The consequences component of validity refers to the impact of the assessment, decisions, and outcomes, as well as the impact of assessments on teaching and learning. In other words, the intended purpose of the assessment tool’s use and how to interpret the scores are very important. Although this aspect of validity is solidly embodied in the current Standards, it is relatively unstudied and reported ambiguously. It could have a profound impact on the identification of trainees who need remediation or for a certification process, or increasing learners’ motivation when used for formative purposes. Assessment is important for both summative and formative purposes. Summative evaluations are completed at the end of a training period and play a role in determining whether an individual has achieved expected levels to move on to the next step of training or, perhaps to perform procedures independently, or be considered competent. Formative assessments are used at regular intervals to track progress and to provide constructive feedback with the goal of helping the learner improve. Within the validation process, different types and amounts of validity evidence are needed depending on the intended uses and consequences associated with assessment tools. For instance, a formative assessment might require a different amount of validity evidence, but not necessarily less rigorous, from a summative assessment which might be used to decide whether an individual is competent or should have privileges to perform a procedure.

It is tempting to pay attention to characteristics and contents of the assessment tool, but caution must be exercised in interpreting the results of tools used in conditions other than those for which evidence for its validity exist. If one desires to use an assessment tool under conditions other than those for which the tool has validity evidence, then, depending on the intended purpose, the tool should ideally be validated for the applied setting before the application of the tool.

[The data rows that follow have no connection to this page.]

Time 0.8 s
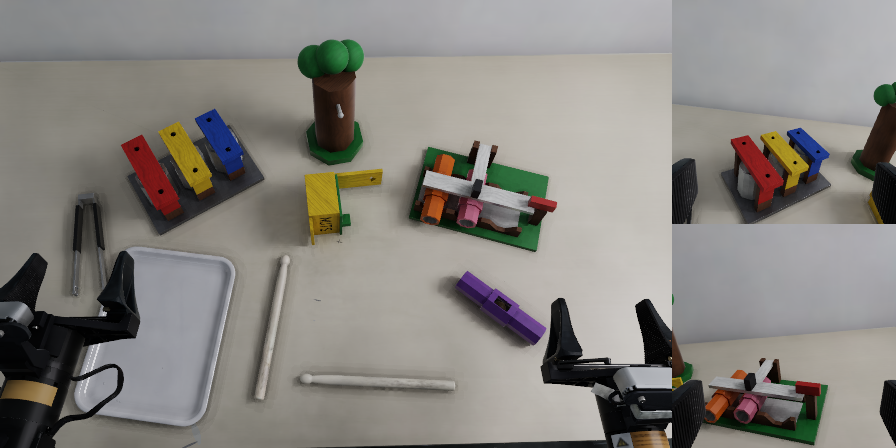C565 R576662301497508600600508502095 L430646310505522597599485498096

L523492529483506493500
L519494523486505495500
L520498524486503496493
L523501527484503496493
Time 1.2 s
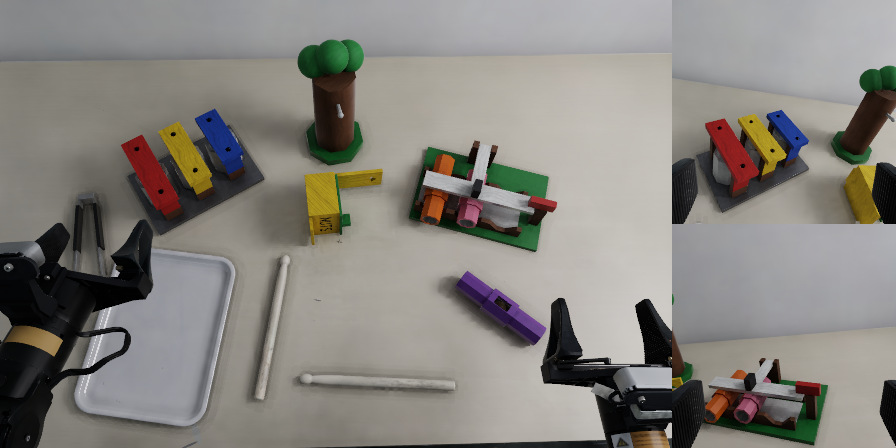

In conclusion, this study provides a review of the assessment instruments available for laparoscopic cholecystectomy and the validity evidence associated with each based on the most current framework. We also provide recommendations about how to select the tool that best meets your training needs. In the end, the goal is to try and provide assessments of trainees performing laparoscopic cholecystectomy that represents their true skill level as much as possible. This will increase the efficiency of education and hopefully have a positive impact on patient safety.